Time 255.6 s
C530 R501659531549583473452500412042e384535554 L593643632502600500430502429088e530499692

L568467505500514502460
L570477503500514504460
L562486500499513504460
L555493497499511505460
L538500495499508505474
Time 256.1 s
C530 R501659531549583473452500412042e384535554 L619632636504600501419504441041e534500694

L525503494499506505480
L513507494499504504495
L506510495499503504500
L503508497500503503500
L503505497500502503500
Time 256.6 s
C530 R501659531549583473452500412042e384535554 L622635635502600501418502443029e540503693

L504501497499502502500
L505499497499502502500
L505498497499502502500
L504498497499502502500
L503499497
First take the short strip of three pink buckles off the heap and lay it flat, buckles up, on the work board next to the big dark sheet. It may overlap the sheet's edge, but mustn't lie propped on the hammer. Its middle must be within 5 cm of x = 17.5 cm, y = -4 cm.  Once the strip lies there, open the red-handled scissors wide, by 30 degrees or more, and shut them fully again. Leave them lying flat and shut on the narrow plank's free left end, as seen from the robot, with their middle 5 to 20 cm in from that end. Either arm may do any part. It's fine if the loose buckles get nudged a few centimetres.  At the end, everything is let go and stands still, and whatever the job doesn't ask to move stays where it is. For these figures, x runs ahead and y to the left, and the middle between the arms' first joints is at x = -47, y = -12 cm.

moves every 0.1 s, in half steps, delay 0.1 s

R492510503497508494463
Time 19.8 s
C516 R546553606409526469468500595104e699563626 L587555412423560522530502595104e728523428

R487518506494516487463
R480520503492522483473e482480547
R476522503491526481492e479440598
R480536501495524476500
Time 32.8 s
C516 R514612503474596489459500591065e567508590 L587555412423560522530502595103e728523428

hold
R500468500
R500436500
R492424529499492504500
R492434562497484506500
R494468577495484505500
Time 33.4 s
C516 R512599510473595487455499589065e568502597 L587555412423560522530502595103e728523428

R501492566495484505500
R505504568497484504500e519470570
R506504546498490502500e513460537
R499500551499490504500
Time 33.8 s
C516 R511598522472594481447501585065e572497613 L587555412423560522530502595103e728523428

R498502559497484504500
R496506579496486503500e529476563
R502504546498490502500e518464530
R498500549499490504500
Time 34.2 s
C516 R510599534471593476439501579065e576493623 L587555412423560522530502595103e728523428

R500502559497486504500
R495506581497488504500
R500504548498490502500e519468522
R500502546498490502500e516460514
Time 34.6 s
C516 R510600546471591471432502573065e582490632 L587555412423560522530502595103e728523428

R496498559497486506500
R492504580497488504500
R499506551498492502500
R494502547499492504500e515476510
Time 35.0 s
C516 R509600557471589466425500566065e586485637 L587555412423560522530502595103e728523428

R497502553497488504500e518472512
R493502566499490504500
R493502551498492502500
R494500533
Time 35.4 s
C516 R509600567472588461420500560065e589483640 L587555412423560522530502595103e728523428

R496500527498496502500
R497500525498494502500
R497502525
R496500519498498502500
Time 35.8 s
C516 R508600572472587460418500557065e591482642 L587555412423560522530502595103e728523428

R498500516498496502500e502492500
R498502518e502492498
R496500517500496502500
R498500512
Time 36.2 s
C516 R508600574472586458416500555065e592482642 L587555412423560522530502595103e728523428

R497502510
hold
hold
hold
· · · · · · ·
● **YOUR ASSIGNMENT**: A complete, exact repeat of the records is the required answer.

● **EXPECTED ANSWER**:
Time 255.6 s
C530 R501659531549583473452500412042e384535554 L593643632502600500430502429088e530499692

L568467505500514502460
L570477503500514504460
L562486500499513504460
L555493497499511505460
L538500495499508505474
Time 256.1 s
C530 R501659531549583473452500412042e384535554 L619632636504600501419504441041e534500694

L525503494499506505480
L513507494499504504495
L506510495499503504500
L503508497500503503500
L503505497500502503500
Time 256.6 s
C530 R501659531549583473452500412042e384535554 L622635635502600501418502443029e540503693

L504501497499502502500
L505499497499502502500
L505498497499502502500
L504498497499502502500
L503499497
First take the short strip of three pink buckles off the heap and lay it flat, buckles up, on the work board next to the big dark sheet. It may overlap the sheet's edge, but mustn't lie propped on the hammer. Its middle must be within 5 cm of x = 17.5 cm, y = -4 cm.  Once the strip lies there, open the red-handled scissors wide, by 30 degrees or more, and shut them fully again. Leave them lying flat and shut on the narrow plank's free left end, as seen from the robot, with their middle 5 to 20 cm in from that end. Either arm may do any part. It's fine if the loose buckles get nudged a few centimetres.  At the end, everything is let go and stands still, and whatever the job doesn't ask to move stays where it is. For these figures, x runs ahead and y to the left, and the middle between the arms' first joints is at x = -47, y = -12 cm.

moves every 0.1 s, in half steps, delay 0.1 s

R492510503497508494463
Time 19.8 s
C516 R546553606409526469468500595104e699563626 L587555412423560522530502595104e728523428

R487518506494516487463
R480520503492522483473e482480547
R476522503491526481492e479440598
R480536501495524476500
Time 32.8 s
C516 R514612503474596489459500591065e567508590 L587555412423560522530502595103e728523428

hold
R500468500
R500436500
R492424529499492504500
R492434562497484506500
R494468577495484505500
Time 33.4 s
C516 R512599510473595487455499589065e568502597 L587555412423560522530502595103e728523428

R501492566495484505500
R505504568497484504500e519470570
R506504546498490502500e513460537
R499500551499490504500
Time 33.8 s
C516 R511598522472594481447501585065e572497613 L587555412423560522530502595103e728523428

R498502559497484504500
R496506579496486503500e529476563
R502504546498490502500e518464530
R498500549499490504500
Time 34.2 s
C516 R510599534471593476439501579065e576493623 L587555412423560522530502595103e728523428

R500502559497486504500
R495506581497488504500
R500504548498490502500e519468522
R500502546498490502500e516460514
Time 34.6 s
C516 R510600546471591471432502573065e582490632 L587555412423560522530502595103e728523428

R496498559497486506500
R492504580497488504500
R499506551498492502500
R494502547499492504500e515476510
Time 35.0 s
C516 R509600557471589466425500566065e586485637 L587555412423560522530502595103e728523428

R497502553497488504500e518472512
R493502566499490504500
R493502551498492502500
R494500533
Time 35.4 s
C516 R509600567472588461420500560065e589483640 L587555412423560522530502595103e728523428

R496500527498496502500
R497500525498494502500
R497502525
R496500519498498502500
Time 35.8 s
C516 R508600572472587460418500557065e591482642 L587555412423560522530502595103e728523428

R498500516498496502500e502492500
R498502518e502492498
R496500517500496502500
R498500512
Time 36.2 s
C516 R508600574472586458416500555065e592482642 L587555412423560522530502595103e728523428

R497502510
hold
hold
hold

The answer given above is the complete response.